Este estudio fue escrito por Efraim Lowy. Es presentado por Gabriel Pinjas Lasry para la elevación del alma de Rajel Delia hija de Jana y Pinjas.

Tefilín de El Todopoderoso[1]

En Deuteronomio aparece la segunda sección de nuestra keriat Shema,[2] “ocurrirá que si obedecéis”, de las cuatro contenidas en nuestros Tefilín. Esta sección trata de nuestra obligación de cumplir las mitzvot de Hashem y del concepto de castigo y recompensa. Esta sección, junta con la primera sección de la keriat Shema, que trata de nuestra entrega a Hashem como nuestro único Dios, forman la base de nuestro credo. Por tanto queda claro porqué están contenidas en nuestros Tefilín. Tras de establecer que Hashem también se pone Tefilín, pregunta el Talmud qué secciones de la Torá están contenidas en los Tefilín de Hashem.[3] Responde el Talmud que los Tefilín de Hashem, así como los nuestros, contienen cuatro secciones. La primera sección es,[4]

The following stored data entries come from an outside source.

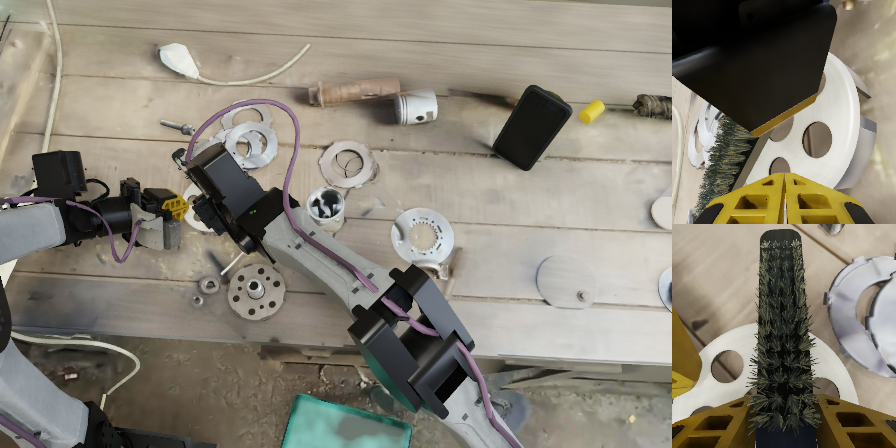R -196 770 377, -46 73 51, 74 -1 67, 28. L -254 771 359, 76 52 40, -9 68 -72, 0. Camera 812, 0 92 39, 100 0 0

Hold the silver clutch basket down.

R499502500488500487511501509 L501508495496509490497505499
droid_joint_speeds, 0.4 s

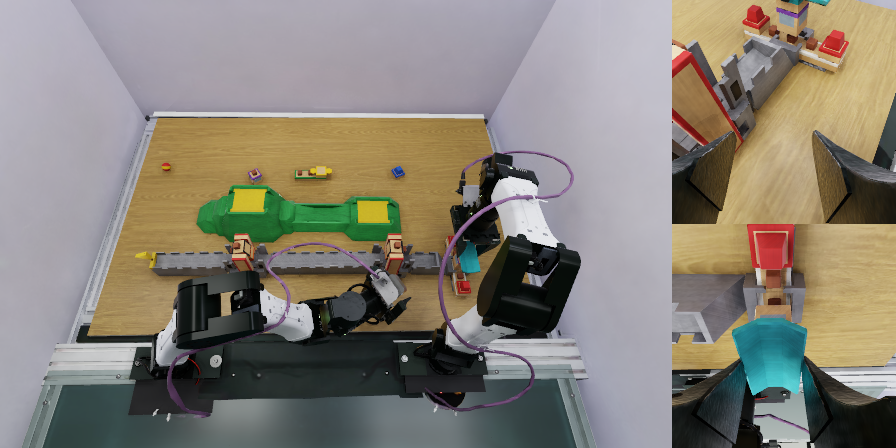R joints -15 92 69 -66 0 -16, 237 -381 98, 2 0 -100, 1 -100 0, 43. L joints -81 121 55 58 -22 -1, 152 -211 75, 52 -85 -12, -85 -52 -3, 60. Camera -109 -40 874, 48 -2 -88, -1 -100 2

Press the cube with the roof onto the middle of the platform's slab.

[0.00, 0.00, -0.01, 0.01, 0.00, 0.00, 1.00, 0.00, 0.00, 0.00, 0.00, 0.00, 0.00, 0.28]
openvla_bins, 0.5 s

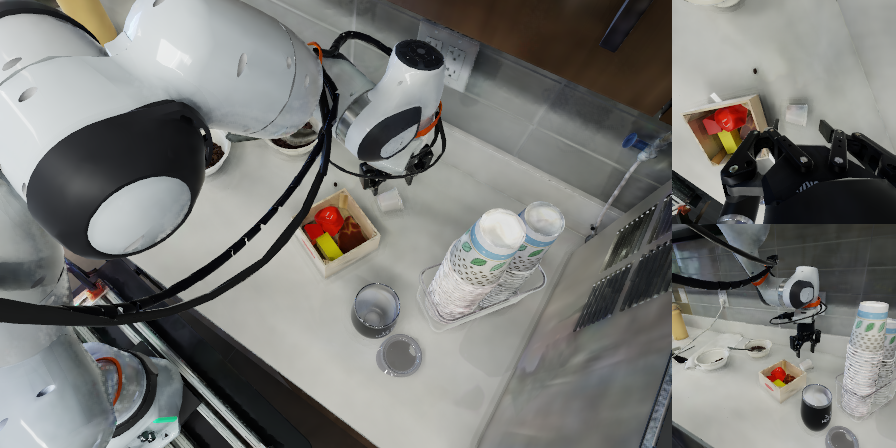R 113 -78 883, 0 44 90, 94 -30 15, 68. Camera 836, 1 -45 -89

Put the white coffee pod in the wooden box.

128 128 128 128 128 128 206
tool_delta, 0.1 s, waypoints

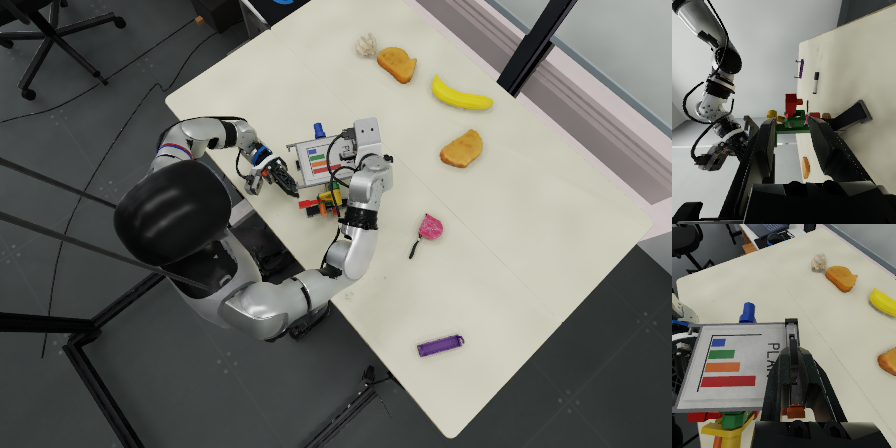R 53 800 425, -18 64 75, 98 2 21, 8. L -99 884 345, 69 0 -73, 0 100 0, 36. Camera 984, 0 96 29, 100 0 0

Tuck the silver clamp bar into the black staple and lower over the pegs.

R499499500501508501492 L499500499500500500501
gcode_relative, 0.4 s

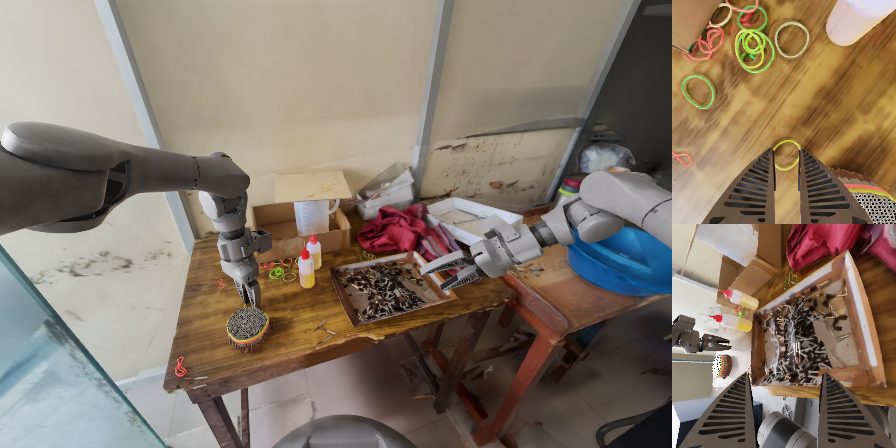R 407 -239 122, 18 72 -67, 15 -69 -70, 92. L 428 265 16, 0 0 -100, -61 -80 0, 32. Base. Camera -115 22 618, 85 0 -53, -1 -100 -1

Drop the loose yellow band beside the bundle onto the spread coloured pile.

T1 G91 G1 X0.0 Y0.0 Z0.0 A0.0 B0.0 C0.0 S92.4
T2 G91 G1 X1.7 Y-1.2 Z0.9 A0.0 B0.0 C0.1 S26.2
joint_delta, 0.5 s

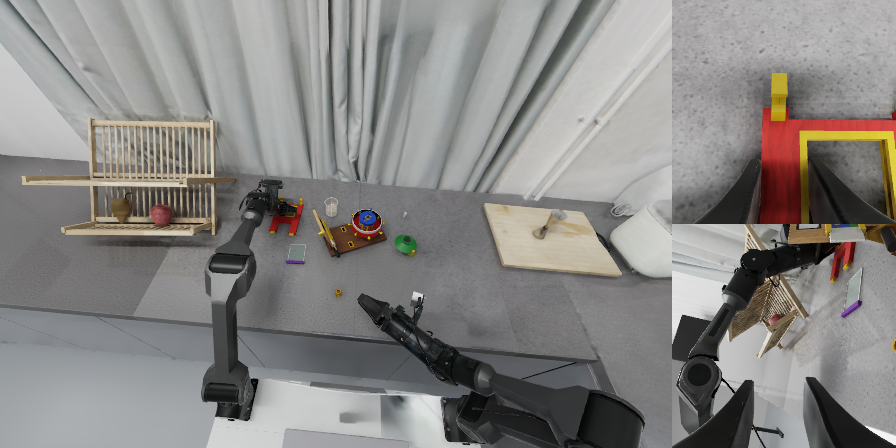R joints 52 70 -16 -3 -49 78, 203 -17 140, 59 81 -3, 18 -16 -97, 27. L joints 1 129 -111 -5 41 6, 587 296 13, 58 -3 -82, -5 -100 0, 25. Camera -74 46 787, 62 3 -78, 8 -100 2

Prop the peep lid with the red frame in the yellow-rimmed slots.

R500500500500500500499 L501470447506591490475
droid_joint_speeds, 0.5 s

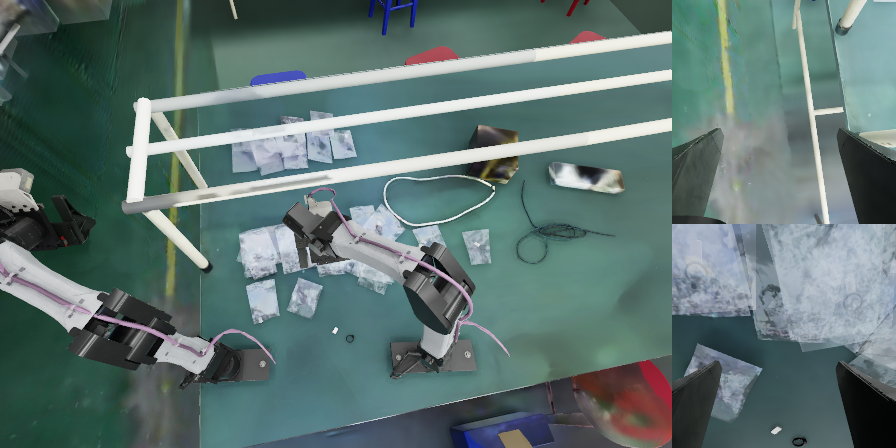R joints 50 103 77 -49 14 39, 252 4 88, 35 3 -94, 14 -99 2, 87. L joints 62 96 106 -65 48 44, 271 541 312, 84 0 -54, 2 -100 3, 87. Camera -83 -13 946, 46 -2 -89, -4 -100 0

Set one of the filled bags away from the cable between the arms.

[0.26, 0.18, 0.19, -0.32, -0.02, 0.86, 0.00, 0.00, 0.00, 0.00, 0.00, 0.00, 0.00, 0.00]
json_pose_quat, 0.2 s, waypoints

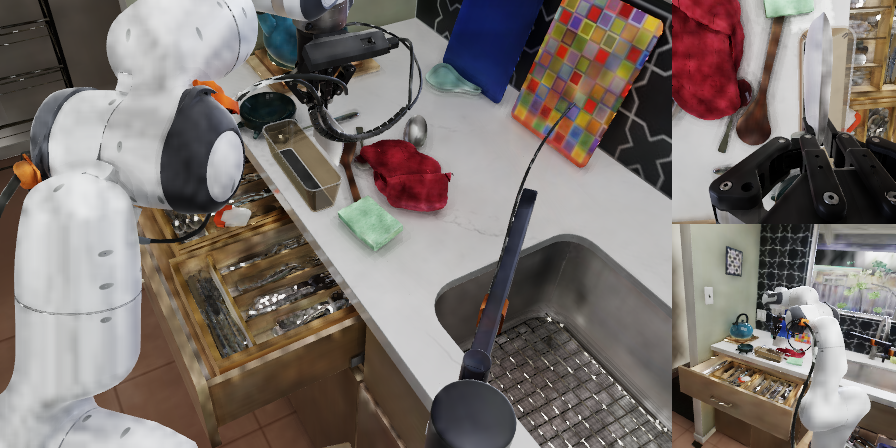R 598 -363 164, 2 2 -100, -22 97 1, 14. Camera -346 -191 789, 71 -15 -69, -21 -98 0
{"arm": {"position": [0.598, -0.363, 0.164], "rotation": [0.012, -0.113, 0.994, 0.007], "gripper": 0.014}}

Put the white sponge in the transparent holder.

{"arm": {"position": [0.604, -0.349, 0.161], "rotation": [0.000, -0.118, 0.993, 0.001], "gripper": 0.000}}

“Pues, ¿cuál es la gran nación que tiene un Dios que está junto a ella, como está El Eterno, nuestro Dios, cada vez que Lo llamamos? … y[5] “¿cuál es la gran nación que cuenta con decretos y ordenanzas justos, como toda esta Torá que yo coloco ante vosotros este día?”

La segunda es,[6]

“Afortunado eres, oh Israel: ¡Quién es como tú! Oh pueblo salvado por El Eterno, el Proveedor de tu ayuda, Quien es la Espada de tu grandeza; tus enemigos tratarán de engañarte, mas tú pisotearás a sus altivos” y,[7] “Y quién es como Tu pueblo Israel, nación única en la tierra a la que Dios redimió para Sí como pueblo, para darte renombre por la proeza que cumpliste al expulsar naciones de ante Tu pueblo, a quien librraste de Egipto”.

La tercera es[8]

“¿O alguna vez algún dios vino de forma milagrosa a tomar para sí una nación de en medio de una nación…”

Y la última es,[9]

“y tengas supremacía sobre todas las naciones que él hizo, para alabanza, renombre y esplendor, y para que seas un pueblo santo a El Eterno, tu Dios, tal como él habló”.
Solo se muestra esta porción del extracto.